Quand les croyants sont éprouvés, a noté l’esprit des faux questionnements, satan les pousse ou les incite à maudire Dieu, comme ce fut le cas de l’incitation venue de la femme de Job. Lorsqu’on se plaint par exemple du fait qu’il pleut pendant le culte, que l’eau inonde ; quand on interroge Dieu là-dessus et qu’on remet sa présence en cause, on est simplement en train de manifester l’incrédulité et le doute. Les persécutions, les épreuves, les œuvres des faux frères, les situations difficiles ne doivent pas nous conduire à remettre la foi en cause, à retourner à la case de départ. Les esprits de faux questionnement n’ont pas manqué d’affirmer que les scandales ne doivent non plus nous déstabiliser, puisque Jésus enseigne qu’il est impossible qu’il ne survienne pas des scandales (Luc 17 : 1), même au sein de l’église.

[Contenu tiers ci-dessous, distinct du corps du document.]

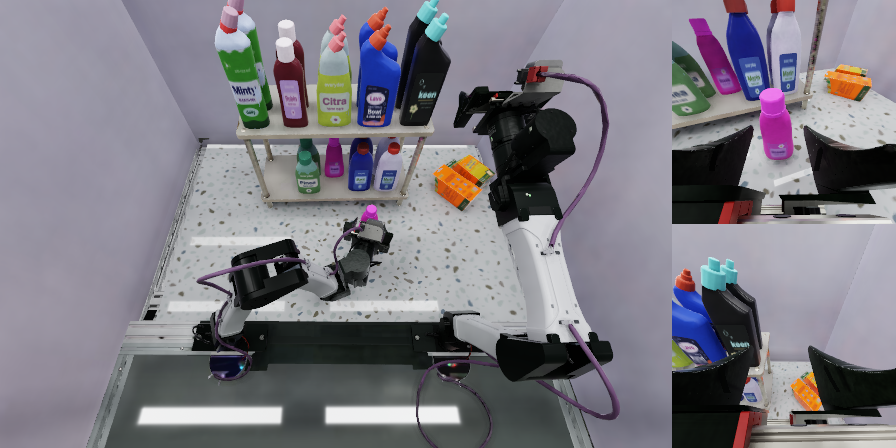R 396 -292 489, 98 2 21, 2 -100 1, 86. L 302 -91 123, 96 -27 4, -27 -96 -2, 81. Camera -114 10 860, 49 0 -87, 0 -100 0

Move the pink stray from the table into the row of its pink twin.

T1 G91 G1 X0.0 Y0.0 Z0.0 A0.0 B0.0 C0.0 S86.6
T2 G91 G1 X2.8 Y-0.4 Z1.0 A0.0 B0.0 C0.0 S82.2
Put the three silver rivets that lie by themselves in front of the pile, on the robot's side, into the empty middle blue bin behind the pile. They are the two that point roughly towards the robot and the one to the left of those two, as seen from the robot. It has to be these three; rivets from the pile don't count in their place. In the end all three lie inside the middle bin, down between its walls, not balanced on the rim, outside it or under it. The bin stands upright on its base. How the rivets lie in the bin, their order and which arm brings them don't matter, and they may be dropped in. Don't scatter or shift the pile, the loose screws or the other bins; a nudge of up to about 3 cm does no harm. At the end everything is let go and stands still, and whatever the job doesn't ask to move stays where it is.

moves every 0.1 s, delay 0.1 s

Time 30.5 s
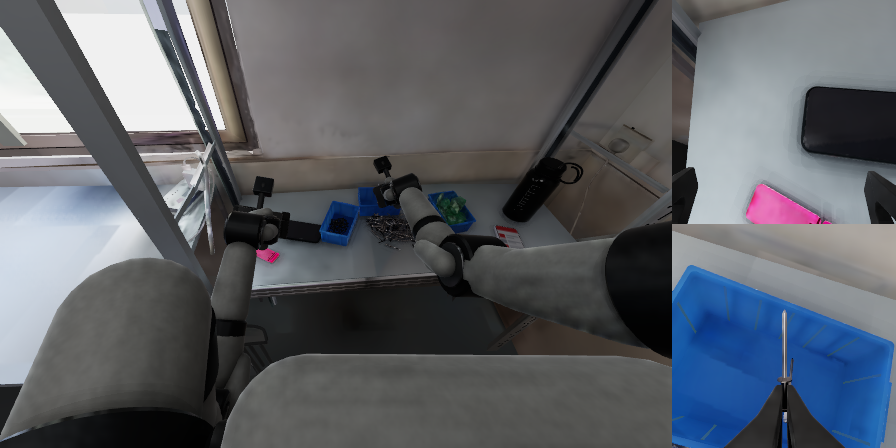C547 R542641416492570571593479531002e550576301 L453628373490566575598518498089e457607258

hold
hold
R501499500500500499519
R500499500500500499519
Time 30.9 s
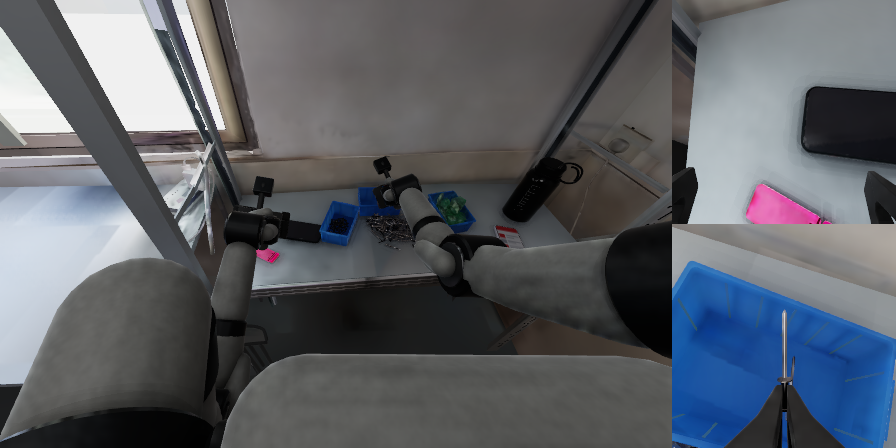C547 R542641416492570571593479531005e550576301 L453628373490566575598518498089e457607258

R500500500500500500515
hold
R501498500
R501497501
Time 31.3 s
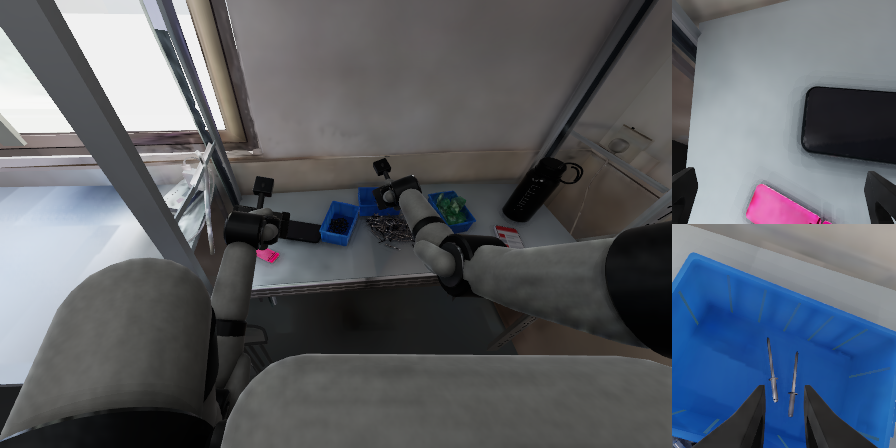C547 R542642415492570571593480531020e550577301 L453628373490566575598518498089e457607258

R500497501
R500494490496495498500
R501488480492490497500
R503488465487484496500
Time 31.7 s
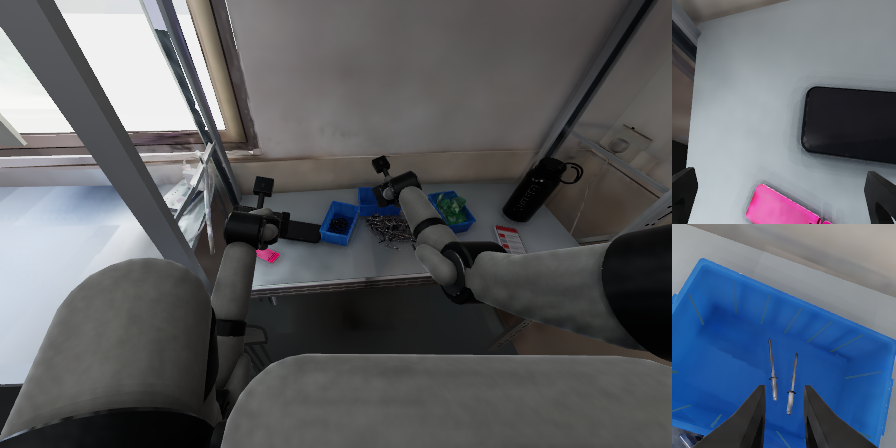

Le révérend a invité les fidèles à se repentir du doute, de l’incrédulité et des faux questionnements. « Sachez dire merci à Dieu en tout moment, en toutes circonstances. Sachez être reconnaissants », a-t-il déclaré. Un fois qu’on connaît déjà la vérité et qu’on ne met pas en pratique les instructions reçues, préférant plutôt se livrer à de faux questionnements, le révérend a réitéré qu’on fera du « sur place », qu’on ne pourra jamais évoluer avec la chrétienté. On ne pourra pas passer d’une classe à une autre. Cette précision faite, le révérend a décapité et chassé les esprits de faux questionnements, de doute et d’incrédulité en enfer.